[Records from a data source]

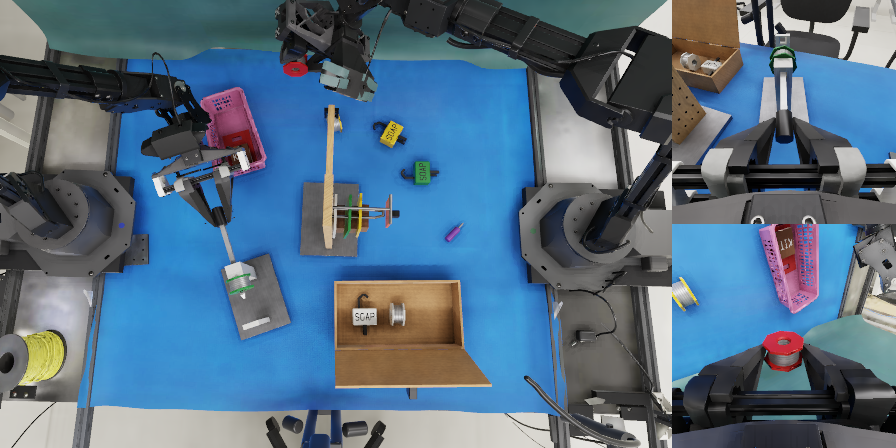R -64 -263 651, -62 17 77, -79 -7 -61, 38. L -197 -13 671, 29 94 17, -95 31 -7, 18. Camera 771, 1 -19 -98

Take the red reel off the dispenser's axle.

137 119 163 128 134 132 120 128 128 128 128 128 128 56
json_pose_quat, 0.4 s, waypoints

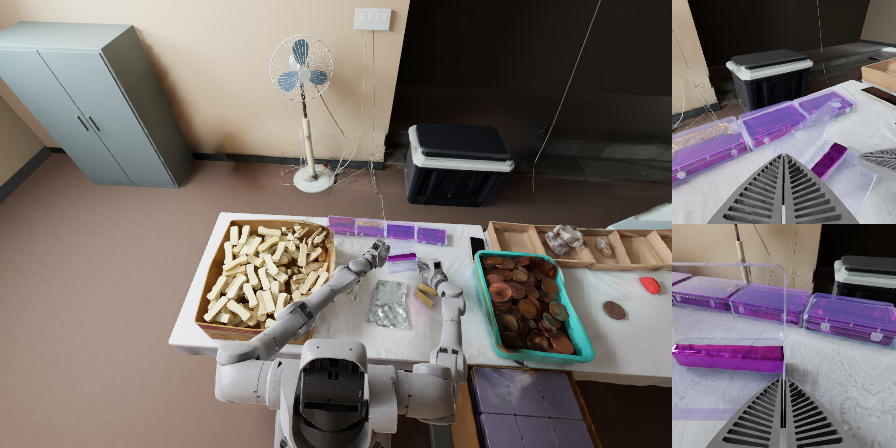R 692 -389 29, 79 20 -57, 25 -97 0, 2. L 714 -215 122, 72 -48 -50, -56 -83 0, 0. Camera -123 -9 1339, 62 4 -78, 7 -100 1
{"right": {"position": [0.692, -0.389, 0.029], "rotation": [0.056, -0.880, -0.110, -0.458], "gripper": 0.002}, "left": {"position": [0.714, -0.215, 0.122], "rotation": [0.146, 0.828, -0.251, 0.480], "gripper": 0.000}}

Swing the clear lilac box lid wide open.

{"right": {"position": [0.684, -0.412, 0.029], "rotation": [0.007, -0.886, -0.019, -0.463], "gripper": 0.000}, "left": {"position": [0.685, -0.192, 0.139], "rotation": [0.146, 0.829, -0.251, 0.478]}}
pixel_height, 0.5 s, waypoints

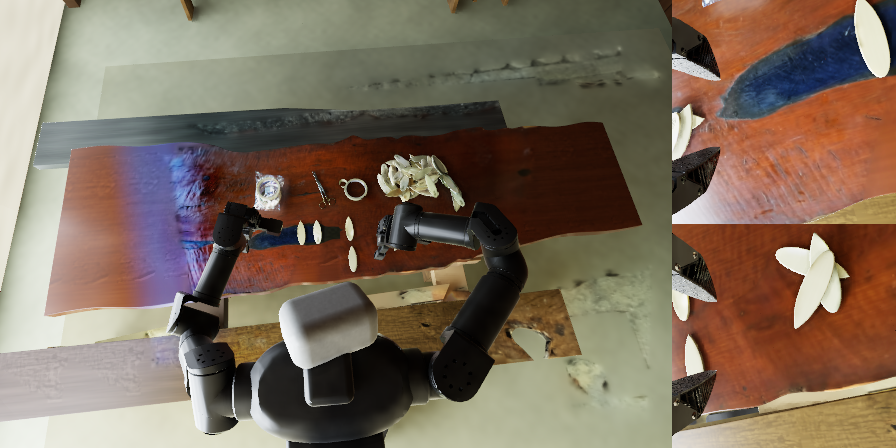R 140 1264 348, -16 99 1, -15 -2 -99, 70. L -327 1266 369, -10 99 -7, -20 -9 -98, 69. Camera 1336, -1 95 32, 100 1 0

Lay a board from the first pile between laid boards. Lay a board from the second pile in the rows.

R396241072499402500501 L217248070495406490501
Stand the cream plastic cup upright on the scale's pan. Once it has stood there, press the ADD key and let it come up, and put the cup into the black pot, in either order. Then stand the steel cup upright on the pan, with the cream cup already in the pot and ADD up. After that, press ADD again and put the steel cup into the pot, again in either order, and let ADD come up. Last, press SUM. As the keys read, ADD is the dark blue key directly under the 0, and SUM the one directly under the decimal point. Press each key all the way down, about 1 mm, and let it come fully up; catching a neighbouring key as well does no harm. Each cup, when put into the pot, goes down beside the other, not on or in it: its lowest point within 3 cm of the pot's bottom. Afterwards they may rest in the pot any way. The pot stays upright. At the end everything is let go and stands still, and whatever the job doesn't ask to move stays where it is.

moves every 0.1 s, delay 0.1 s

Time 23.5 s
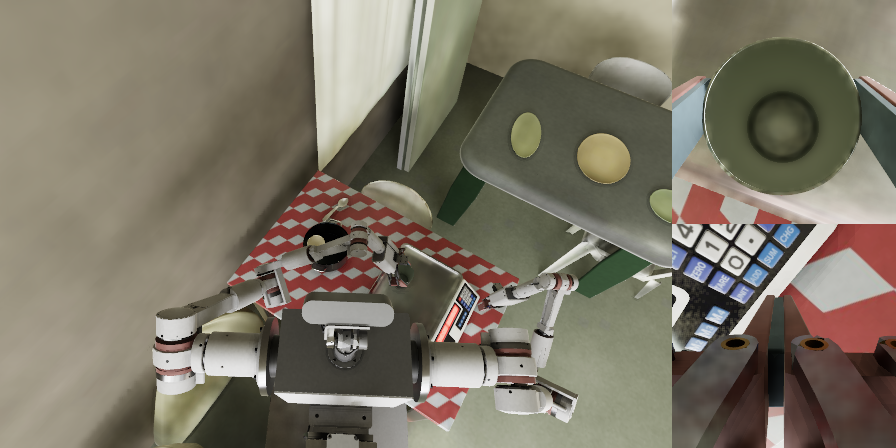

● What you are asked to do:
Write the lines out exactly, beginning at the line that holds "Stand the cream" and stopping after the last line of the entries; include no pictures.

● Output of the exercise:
Stand the cream plastic cup upright on the scale's pan. Once it has stood there, press the ADD key and let it come up, and put the cup into the black pot, in either order. Then stand the steel cup upright on the pan, with the cream cup already in the pot and ADD up. After that, press ADD again and put the steel cup into the pot, again in either order, and let ADD come up. Last, press SUM. As the keys read, ADD is the dark blue key directly under the 0, and SUM the one directly under the decimal point. Press each key all the way down, about 1 mm, and let it come fully up; catching a neighbouring key as well does no harm. Each cup, when put into the pot, goes down beside the other, not on or in it: its lowest point within 3 cm of the pot's bottom. Afterwards they may rest in the pot any way. The pot stays upright. At the end everything is let go and stands still, and whatever the job doesn't ask to move stays where it is.

moves every 0.1 s, delay 0.1 s

Time 23.5 s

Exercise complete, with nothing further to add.